Dans le cadre du règlement, Google permettra désormais aux OEM de concéder aux services Play Store et à lire les services indépendamment des autres applications Google. La société a également convenu de renoncer à l’exigence pour les OEM de signer l’ACC lorsque ses applications ne sont pas préinstallées – fournissant aux fabricants une plus grande flexibilité pour développer des produits à l’aide de systèmes d’exploitation alternatifs ou open source.

Le règlement comprend une pénalité financière de 20,24 crores de livres sterling et un engagement envers un régime de surveillance de la conformité sur cinq ans par l’ICC pour garantir une adhésion soutenue.

La résolution fait écho à la décision du CCI en 2022 contre Google concernant l’écosystème mobile Android, où l’entreprise a été condamnée à une amende de plus de 1 337 crore pour un comportement anticoncurrentiel similaire.

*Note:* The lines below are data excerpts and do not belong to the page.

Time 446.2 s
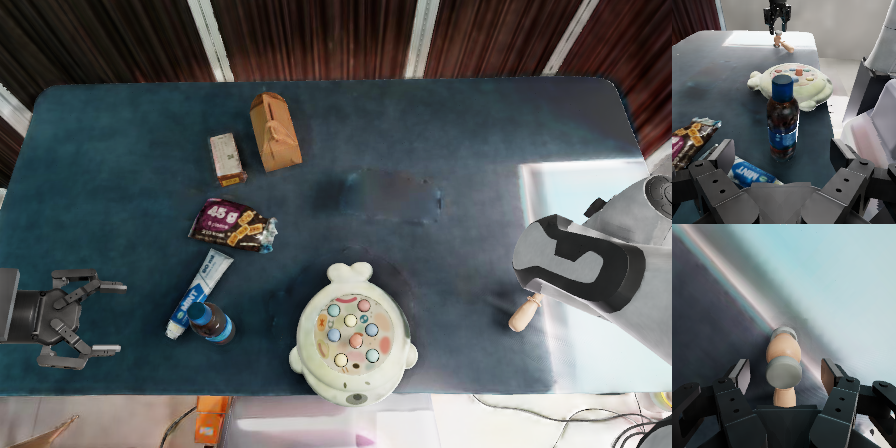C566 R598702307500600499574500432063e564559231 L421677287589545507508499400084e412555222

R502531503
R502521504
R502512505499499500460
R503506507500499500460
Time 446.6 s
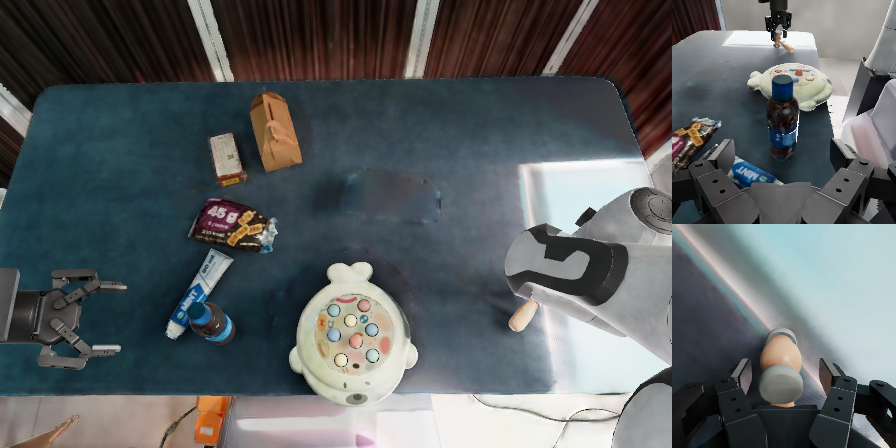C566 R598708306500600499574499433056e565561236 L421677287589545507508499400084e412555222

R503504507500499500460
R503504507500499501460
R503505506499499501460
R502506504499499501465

Ensemble, ces cas signalent une poussée réglementaire cohérente pour limiter les abus de plate-forme dans l’économie numérique de l’Inde.

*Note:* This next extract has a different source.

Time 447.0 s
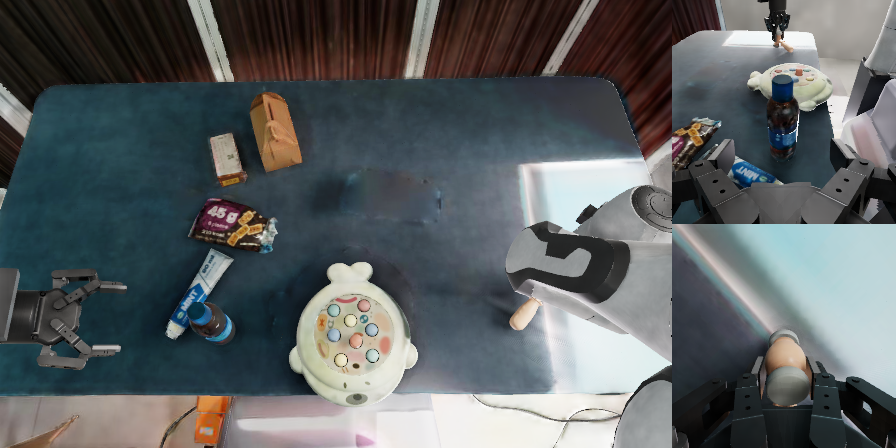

« Ce règlement signale la maturation du cadre antitrust de l’Inde dans les secteurs numériques », a déclaré Ashutosh K. Srivastava, associé chez SKV Law Offices. «Il démontre la volonté du CCI d’utiliser les mécanismes de règlement de manière constructive tout en maintenant la surveillance réglementaire.»

Cependant, les experts juridiques et les observateurs de l’industrie restent divisés sur les implications à long terme.

Les critiques soutiennent que les sanctions financières et les remèdes comportementaux peuvent ne pas résoudre les problèmes structurels sur les marchés dominés par les grandes technologies. «Les barrières artificielles à l’entrée ont été créées par des restrictions sur les versions Android modifiées», a noté un observateur. «À moins que ces obstacles ne soient vraiment démantelés, le règlement ne peut offrir que la conformité au niveau de la surface.»

D’autres ont exprimé leur inquiétude que l’approche relativement conciliante de l’Inde pourrait enhardir les joueurs dominants. « Les établissements favorisent souvent les titulaires avec des poches profondes », a déclaré Kunal Sharma, partenaire de Singhania & Co. « Sans application rigoureuse et transparente, cela pourrait perpétuer l’asymétrie même du marché que le CCI vise à corriger. »

La décision intervient à un moment où les régulateurs de l’Union européenne et des États-Unis intensifient l’application contre Big Tech, avec des remèdes structurels et une réglementation ex ante gagnant du terrain à l’échelle mondiale. Les critiques avertissent que la dépendance de l’Inde à l’égard des pénalités post-facto et des engagements comportementaux pourrait faire apparaître son approche réglementaire indulgente en comparaison.

« Les colonies à elles seules ne peuvent pas réparer les marchés brisés », a ajouté Sharma. «L’Inde a besoin d’une urgence de réglementations ex ante comme la loi numérique de l’UE pour prévenir la conduite anticoncurrentielle avant qu’elle ne prenne racine.»

Alors que l’examen mondial des marchés numériques s’intensifie, l’efficacité du modèle de règlement de l’Inde – et la crédibilité de son chien de garde de la concurrence – dépendra probablement de la conduite de ces remèdes, une véritable transformation du marché ou une simple domination de reconditionnement en termes plus compatibles.